Le mouvement Lip annonce un brouillage des distinctions entre travail et non-travail et un affaiblissement des structures hiérarchiques de l’usine et des syndicats ; l’image médiatique d’un Charles Piaget, d’autant plus forte qu’il n’avait pas recherché cette popularité pour lui-même, ne pouvait que faire de l’ombre à ceux qui tenaient leur pouvoir de leur accession au sommet de la hiérarchie syndicale. On retrouvera cette situation avec les coordinations ; aujourd’hui la réaction de la CFDT a été beaucoup plus brutale qu’elle ne le fut à l’époque, signe de succès de la forme coordination et de désarroi des directions syndicales.
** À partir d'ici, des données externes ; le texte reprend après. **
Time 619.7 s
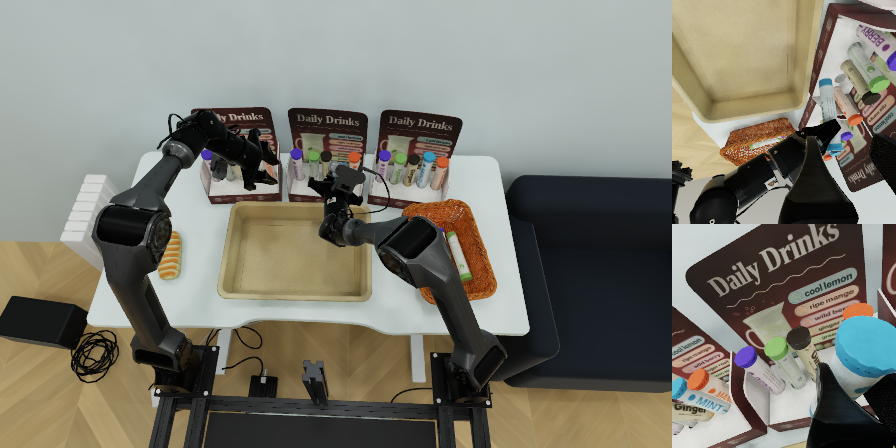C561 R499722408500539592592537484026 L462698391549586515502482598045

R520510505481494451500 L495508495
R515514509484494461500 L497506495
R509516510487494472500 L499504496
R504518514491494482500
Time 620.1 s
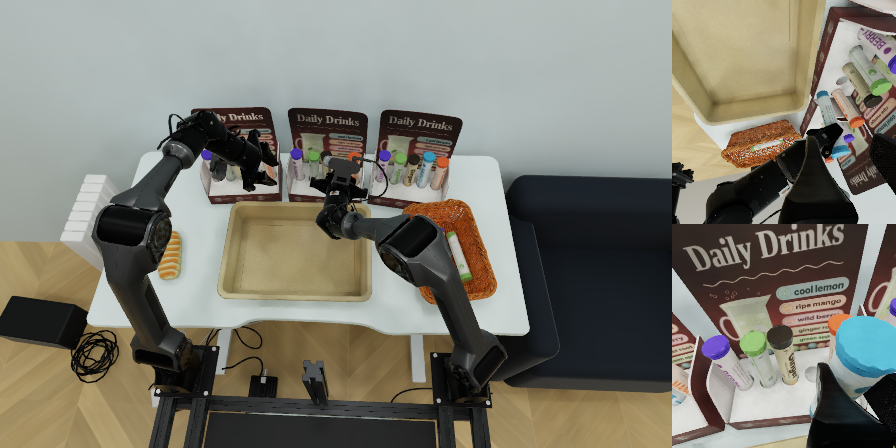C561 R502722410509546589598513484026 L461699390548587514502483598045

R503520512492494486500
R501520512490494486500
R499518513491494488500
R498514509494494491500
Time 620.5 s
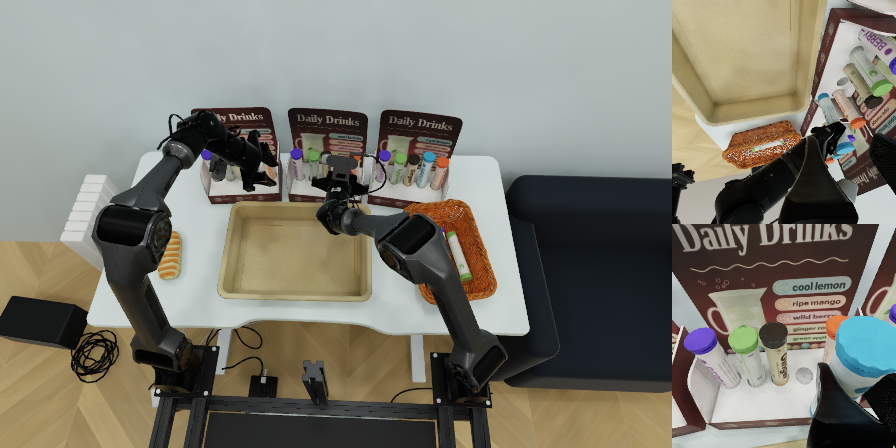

Alors que les directions syndicales ont naturellement tendance à ignorer les situations particulières, les revendications venant de secteurs ou d’entreprises relativement favorisées, comme c’était le cas de Lip où existait par exemple une échelle mobile des salaires, les Lip ont fait participer le public à leur histoire particulière, l’ont rendu sensible à l’originalité de leur situation ; ainsi s’établissait avec le monde extérieur, sur toute la planète, une connivence qui dépassait largement celle des sympathisants du mouvement ouvrier et a fortiori le misérabilisme ouvriériste : il semblait qu’une morale pratique, une éthique nouvelle s’inaugurait, porteuse à la fois de résultats matériels et de valeurs nouvelles ; dimension oubliée plus que jamais aujourd’hui par les organisations syndicales en France, figées dans le dogmatisme ou l’opportunisme, et incapables d’apporter un soutien matériel important aux grévistes, comme l’a fait au contraire la Deutsche Gewerkschaft Bund en faveur des métallurgistes en grève.

Il ne faudrait pas conclure que les Lip sont les précurseurs du déclin du syndicalisme comme organisation articulée des branches industrielles, des administrations, de l’ensemble des salariés qui ne sont pas au sommet de la hiérarchie. L’exemple de la métallurgie allemande révèle que l’organisation syndicale, même bureaucratique, peut être reconnue là où elle est efficace matériellement ; en Afrique du Sud, la reconnaissance récente des syndicats a été une conquête.

Il reste que les syndicats, sous leur forme classique, sont nés d’un idéal social dont, en France, ils ne sont plus porteurs par excès de dogmatisme ou par opportunisme (baptisé “pragmatisme” pour ceux qui s’y livrent).

Le mouvement Lip a été porté par sa singularité ; cette singularité seule, parce que les aspirations se manifestent alors dans une histoire vécue, peut donner aux revendications un sens d’autant plus compréhensible à l’extérieur que les acteurs assument leur situation propre. Le mouvement Lip comme les coordinations relèvent de la forme narrative : le local, le singulier bouleversent les figures prévues et les hiérarchies ; la “forme comité d’action” en cela annonciatrice de la forme coordination fait naître de l’inattendu, de l’incontrôlable ; elle provoque des sympathies immédiates et éphémères aux dépens des solidarités de classe ou du consensus raisonnable ; ainsi peuvent se produire des événements porteurs de sens, des événements symboliques.